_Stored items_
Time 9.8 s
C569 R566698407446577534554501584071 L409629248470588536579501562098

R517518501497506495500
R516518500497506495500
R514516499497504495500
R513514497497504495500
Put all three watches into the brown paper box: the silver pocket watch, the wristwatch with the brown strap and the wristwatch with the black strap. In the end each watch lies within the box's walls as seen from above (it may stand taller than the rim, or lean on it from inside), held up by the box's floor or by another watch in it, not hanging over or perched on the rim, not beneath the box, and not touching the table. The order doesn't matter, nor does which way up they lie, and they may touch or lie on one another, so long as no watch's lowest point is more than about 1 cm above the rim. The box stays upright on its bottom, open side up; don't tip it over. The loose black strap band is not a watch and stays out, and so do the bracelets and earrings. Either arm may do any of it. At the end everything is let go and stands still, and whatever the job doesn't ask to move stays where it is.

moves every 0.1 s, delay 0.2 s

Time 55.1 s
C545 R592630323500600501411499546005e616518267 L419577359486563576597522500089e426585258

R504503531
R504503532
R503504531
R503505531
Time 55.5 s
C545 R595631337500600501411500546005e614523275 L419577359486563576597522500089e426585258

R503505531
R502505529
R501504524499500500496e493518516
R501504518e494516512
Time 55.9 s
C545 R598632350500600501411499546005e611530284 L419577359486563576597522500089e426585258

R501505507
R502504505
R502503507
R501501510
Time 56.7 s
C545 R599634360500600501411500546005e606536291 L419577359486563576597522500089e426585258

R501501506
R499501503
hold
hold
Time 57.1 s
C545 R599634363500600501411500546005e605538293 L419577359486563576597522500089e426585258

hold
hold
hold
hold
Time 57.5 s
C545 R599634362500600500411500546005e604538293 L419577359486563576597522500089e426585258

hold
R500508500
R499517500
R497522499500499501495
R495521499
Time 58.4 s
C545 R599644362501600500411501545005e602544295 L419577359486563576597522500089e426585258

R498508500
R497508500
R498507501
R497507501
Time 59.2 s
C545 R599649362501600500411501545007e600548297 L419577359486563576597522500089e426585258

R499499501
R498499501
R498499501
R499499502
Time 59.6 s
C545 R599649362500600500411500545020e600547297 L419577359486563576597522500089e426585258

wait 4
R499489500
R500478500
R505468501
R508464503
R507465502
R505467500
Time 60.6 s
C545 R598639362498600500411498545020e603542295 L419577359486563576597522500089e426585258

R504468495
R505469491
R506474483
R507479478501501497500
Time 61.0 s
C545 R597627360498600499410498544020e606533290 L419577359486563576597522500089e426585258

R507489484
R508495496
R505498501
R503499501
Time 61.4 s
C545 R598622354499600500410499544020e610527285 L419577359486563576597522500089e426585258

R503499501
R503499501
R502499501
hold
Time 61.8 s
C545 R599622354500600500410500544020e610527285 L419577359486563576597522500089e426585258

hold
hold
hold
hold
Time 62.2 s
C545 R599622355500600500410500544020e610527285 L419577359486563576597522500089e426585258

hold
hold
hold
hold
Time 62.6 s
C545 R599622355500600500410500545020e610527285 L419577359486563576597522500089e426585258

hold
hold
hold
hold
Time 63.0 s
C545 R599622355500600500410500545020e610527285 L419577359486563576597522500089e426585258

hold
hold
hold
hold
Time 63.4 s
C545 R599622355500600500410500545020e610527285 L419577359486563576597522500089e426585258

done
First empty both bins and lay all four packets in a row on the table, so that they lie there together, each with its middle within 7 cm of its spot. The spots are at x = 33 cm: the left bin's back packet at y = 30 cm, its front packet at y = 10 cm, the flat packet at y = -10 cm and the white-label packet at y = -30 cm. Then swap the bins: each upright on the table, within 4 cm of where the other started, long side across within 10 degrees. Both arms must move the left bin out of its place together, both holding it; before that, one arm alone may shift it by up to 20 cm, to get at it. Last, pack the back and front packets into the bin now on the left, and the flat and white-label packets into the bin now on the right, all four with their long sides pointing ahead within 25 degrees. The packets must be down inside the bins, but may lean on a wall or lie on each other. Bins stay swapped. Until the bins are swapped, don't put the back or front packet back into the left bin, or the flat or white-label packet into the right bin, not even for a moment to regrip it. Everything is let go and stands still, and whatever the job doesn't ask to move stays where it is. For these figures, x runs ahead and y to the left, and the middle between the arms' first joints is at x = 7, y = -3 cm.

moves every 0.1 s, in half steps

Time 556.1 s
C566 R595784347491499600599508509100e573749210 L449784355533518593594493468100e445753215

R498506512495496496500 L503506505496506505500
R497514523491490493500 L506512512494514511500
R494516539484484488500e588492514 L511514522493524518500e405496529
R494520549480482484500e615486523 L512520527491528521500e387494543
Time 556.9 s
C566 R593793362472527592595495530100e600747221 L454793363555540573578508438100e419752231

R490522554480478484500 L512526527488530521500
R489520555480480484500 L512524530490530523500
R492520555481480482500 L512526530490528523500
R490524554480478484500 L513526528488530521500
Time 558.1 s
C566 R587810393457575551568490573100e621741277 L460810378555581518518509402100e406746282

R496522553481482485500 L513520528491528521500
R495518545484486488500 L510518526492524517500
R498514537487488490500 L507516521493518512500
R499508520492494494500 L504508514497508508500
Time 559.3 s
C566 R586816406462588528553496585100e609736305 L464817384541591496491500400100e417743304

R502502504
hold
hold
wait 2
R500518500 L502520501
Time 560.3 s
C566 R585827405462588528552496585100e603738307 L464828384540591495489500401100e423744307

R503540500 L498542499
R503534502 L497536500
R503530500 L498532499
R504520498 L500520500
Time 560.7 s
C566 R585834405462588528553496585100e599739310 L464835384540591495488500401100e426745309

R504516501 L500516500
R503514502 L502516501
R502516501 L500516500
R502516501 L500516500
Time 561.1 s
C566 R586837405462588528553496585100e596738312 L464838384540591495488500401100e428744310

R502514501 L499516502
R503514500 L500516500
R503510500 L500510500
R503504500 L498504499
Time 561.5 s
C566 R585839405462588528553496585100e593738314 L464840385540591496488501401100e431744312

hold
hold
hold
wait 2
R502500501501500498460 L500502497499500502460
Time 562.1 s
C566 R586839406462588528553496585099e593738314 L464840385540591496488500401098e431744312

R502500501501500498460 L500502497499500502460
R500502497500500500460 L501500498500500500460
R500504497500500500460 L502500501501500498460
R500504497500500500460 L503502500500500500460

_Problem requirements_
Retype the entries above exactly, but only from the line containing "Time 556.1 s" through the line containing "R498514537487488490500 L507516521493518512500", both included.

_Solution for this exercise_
Time 556.1 s
C566 R595784347491499600599508509100e573749210 L449784355533518593594493468100e445753215

R498506512495496496500 L503506505496506505500
R497514523491490493500 L506512512494514511500
R494516539484484488500e588492514 L511514522493524518500e405496529
R494520549480482484500e615486523 L512520527491528521500e387494543
Time 556.9 s
C566 R593793362472527592595495530100e600747221 L454793363555540573578508438100e419752231

R490522554480478484500 L512526527488530521500
R489520555480480484500 L512524530490530523500
R492520555481480482500 L512526530490528523500
R490524554480478484500 L513526528488530521500
Time 558.1 s
C566 R587810393457575551568490573100e621741277 L460810378555581518518509402100e406746282

R496522553481482485500 L513520528491528521500
R495518545484486488500 L510518526492524517500
R498514537487488490500 L507516521493518512500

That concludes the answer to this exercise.